I have a sequence $a_n$ such that $0 \leq a_n \leq \log n$, and I am considering $\sum_{n \leq X} a_n$. However, I prefer using smooth weights so I would like to approximate it with $\sum_{n \geq 1} a_n w(X)$.

I guess what I would like is a nice function $w$ such that $$ E(X) = | \sum_{n \leq X} a_n - \sum_{n \geq 1}a_n w(X) | $$ is "small" and that the derivative is "not too big". I know this is a bit vague, but I was wondering what $w$ is out there that I can achieve these two things as well as possible... Any comments would be appreciated.

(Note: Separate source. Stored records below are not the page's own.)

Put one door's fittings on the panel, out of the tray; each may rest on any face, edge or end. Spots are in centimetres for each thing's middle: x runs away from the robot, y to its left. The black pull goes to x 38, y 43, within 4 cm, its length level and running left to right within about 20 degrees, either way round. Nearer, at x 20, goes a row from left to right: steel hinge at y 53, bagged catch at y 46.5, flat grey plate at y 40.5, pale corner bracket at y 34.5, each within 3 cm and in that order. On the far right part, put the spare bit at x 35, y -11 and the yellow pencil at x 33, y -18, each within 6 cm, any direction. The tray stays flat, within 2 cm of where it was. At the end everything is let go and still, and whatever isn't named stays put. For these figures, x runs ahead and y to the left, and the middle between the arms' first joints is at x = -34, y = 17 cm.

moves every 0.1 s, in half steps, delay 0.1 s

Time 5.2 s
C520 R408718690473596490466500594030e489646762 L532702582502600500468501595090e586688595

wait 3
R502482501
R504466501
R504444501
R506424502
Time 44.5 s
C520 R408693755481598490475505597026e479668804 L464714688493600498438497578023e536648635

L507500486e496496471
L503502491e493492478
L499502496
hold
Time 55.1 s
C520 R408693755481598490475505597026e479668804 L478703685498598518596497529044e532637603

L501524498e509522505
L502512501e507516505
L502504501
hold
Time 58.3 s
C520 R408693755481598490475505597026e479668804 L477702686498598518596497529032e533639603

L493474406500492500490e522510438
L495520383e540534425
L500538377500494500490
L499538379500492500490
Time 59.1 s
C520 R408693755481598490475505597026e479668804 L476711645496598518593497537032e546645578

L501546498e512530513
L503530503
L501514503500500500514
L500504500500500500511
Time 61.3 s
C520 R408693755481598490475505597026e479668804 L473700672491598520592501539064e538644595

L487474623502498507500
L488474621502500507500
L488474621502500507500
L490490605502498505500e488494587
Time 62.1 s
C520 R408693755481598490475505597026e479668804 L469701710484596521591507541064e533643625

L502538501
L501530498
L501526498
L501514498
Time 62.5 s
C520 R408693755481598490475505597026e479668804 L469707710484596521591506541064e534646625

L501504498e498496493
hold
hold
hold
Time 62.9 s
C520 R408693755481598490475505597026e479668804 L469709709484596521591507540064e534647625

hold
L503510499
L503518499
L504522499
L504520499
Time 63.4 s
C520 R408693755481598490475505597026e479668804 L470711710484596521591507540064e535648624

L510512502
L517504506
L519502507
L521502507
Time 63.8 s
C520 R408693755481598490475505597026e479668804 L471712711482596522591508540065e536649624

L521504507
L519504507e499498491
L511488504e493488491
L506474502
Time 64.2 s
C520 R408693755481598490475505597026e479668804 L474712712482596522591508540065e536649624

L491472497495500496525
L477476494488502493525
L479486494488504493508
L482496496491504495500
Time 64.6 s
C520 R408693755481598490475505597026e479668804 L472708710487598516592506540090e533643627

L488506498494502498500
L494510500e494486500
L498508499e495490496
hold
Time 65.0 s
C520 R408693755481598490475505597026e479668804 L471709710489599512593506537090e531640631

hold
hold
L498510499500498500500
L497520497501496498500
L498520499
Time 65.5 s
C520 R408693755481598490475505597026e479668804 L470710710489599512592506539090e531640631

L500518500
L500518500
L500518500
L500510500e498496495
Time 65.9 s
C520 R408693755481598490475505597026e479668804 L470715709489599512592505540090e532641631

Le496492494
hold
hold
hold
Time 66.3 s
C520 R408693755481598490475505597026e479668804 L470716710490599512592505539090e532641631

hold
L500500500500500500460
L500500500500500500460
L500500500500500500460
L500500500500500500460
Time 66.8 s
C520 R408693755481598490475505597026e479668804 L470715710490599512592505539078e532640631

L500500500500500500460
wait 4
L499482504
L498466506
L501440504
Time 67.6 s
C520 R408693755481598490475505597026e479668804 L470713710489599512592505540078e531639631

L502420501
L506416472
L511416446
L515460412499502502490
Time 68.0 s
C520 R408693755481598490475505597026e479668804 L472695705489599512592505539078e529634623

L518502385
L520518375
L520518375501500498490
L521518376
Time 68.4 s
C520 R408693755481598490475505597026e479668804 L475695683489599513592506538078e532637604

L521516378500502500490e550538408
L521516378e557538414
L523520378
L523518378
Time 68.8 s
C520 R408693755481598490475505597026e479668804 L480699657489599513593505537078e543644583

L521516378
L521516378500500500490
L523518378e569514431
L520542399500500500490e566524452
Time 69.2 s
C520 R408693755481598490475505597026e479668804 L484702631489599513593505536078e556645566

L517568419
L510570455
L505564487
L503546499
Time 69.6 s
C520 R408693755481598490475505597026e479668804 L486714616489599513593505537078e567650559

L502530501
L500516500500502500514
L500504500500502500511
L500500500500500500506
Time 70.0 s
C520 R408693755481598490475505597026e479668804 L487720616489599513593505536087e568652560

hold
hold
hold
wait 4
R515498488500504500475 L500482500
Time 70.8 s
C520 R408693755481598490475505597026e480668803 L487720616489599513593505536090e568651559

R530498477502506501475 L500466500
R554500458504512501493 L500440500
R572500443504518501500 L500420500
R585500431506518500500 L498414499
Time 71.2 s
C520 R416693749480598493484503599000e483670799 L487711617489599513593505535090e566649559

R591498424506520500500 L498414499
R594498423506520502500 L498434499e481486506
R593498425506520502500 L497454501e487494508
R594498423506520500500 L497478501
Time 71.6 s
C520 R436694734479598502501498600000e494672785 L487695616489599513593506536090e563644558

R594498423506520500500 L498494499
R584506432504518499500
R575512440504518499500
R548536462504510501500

PS alternatively I was curious about what I can expect, as in if I wanted $E(X) < X^{c}$, $0 < c<1$ then what is the best I can hope for for the upper bound of $|w'(x)|$? and vice versa. Thank you.

Answer 1

In Section 11.8 of Harman's book "Prime-Detecting Sieves", he introduced an infinitely differentiable function $\psi_1(t)$ on $\mathbb{R}$ such that $\psi_1(t)\in[0, 1]$ for all $t$ and $$ \psi_1(t)=\left\{ \begin{array}{lr} 1\text{ if }x-y+\Delta_1\le t\le x-\Delta_1,\\ 0\text{ if }t\not\in(x-y, x) \end{array} \right. $$ with $$ \psi^{(j)}(t)\ll_j\Delta_1^{-j}\text{ for }j=1, 2, ... $$ where $\Delta_1=yx^{-\eta}$ for some $\eta>0$. But the construction, which he gave in the appendix of the book, works for very general $x, y$ and $\Delta_1$. For example, you can choose $x=y$ and $\Delta_1$ to be a suitable power of $x$. As another example, in Fouvry and Iwaniec's paper "Gaussian Primes" (p. 257), they estimated the sum $$\sum_{\substack{n\equiv0\pmod d\\n\leq x}}a_n$$ by comparing it to $$\sum_{n\equiv0\pmod d}a_nf(n)$$ where $f$ is a suitable smooth function. Then they applied Poisson's summation to transform and estimate the latter sum (where the bounds on the derivatives of $f$ play an important role). And since $f(n)=1$ for most $n$ (say, for all $0\le n\le x^{1-\epsilon}$) and $|1-f(n)|\le1$ for all $n$, so the sum $$\sum_{\substack{n\equiv0\pmod d\\n\leq x}}a_n(1-f(n))$$ can be shown to be small.